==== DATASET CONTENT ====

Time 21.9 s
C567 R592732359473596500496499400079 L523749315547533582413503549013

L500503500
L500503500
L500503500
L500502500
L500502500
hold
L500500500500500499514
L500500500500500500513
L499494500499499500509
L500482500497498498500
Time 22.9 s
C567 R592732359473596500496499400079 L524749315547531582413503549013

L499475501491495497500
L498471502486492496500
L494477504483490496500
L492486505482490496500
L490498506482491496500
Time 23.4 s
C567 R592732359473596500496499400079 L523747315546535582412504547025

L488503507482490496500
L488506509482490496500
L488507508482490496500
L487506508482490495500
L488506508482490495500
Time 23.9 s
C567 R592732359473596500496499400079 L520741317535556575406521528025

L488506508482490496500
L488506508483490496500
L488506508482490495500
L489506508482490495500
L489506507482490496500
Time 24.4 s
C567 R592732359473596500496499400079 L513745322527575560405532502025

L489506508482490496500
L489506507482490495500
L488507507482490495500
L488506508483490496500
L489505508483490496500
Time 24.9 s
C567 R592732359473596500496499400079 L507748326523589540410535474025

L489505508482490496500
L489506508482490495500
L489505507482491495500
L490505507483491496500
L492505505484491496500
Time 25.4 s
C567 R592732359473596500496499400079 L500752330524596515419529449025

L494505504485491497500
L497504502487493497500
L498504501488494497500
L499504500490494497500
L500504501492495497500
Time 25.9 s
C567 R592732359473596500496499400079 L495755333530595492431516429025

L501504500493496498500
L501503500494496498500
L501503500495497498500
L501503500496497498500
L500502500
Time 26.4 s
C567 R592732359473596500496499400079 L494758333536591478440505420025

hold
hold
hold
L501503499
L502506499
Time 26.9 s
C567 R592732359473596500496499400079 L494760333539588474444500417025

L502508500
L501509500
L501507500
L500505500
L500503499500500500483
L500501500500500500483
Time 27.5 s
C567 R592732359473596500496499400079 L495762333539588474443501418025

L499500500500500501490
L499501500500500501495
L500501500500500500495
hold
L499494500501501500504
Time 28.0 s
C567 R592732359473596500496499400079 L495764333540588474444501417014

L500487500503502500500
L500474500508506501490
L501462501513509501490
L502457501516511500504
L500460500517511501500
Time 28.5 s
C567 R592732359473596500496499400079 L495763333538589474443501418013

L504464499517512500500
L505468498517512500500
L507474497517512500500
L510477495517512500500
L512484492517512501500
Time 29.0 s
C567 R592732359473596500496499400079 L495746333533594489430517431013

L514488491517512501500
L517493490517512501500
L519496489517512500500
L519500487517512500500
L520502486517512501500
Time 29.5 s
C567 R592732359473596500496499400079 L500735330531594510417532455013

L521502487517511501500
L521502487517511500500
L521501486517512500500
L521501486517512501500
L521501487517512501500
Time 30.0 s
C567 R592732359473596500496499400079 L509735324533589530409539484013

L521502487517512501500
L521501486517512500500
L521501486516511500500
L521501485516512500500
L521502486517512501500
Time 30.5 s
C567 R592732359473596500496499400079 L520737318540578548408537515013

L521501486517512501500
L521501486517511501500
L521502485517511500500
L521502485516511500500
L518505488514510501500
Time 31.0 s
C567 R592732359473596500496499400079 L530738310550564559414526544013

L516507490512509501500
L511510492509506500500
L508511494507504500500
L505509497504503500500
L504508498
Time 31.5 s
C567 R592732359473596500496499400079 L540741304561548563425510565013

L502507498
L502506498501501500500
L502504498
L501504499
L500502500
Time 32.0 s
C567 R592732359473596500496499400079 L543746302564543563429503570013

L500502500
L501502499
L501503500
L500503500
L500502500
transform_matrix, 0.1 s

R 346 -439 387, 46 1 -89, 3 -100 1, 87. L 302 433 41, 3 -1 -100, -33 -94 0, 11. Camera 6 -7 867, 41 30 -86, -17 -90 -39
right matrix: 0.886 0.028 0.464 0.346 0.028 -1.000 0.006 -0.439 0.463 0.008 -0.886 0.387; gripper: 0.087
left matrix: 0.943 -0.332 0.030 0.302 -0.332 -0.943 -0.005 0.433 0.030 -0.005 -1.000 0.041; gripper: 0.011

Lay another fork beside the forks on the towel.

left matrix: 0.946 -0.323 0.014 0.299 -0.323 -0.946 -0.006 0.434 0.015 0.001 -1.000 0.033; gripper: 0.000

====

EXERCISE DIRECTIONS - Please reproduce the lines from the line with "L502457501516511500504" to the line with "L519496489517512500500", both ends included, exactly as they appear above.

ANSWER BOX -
L502457501516511500504
L500460500517511501500
Time 28.5 s
C567 R592732359473596500496499400079 L495763333538589474443501418013

L504464499517512500500
L505468498517512500500
L507474497517512500500
L510477495517512500500
L512484492517512501500
Time 29.0 s
C567 R592732359473596500496499400079 L495746333533594489430517431013

L514488491517512501500
L517493490517512501500
L519496489517512500500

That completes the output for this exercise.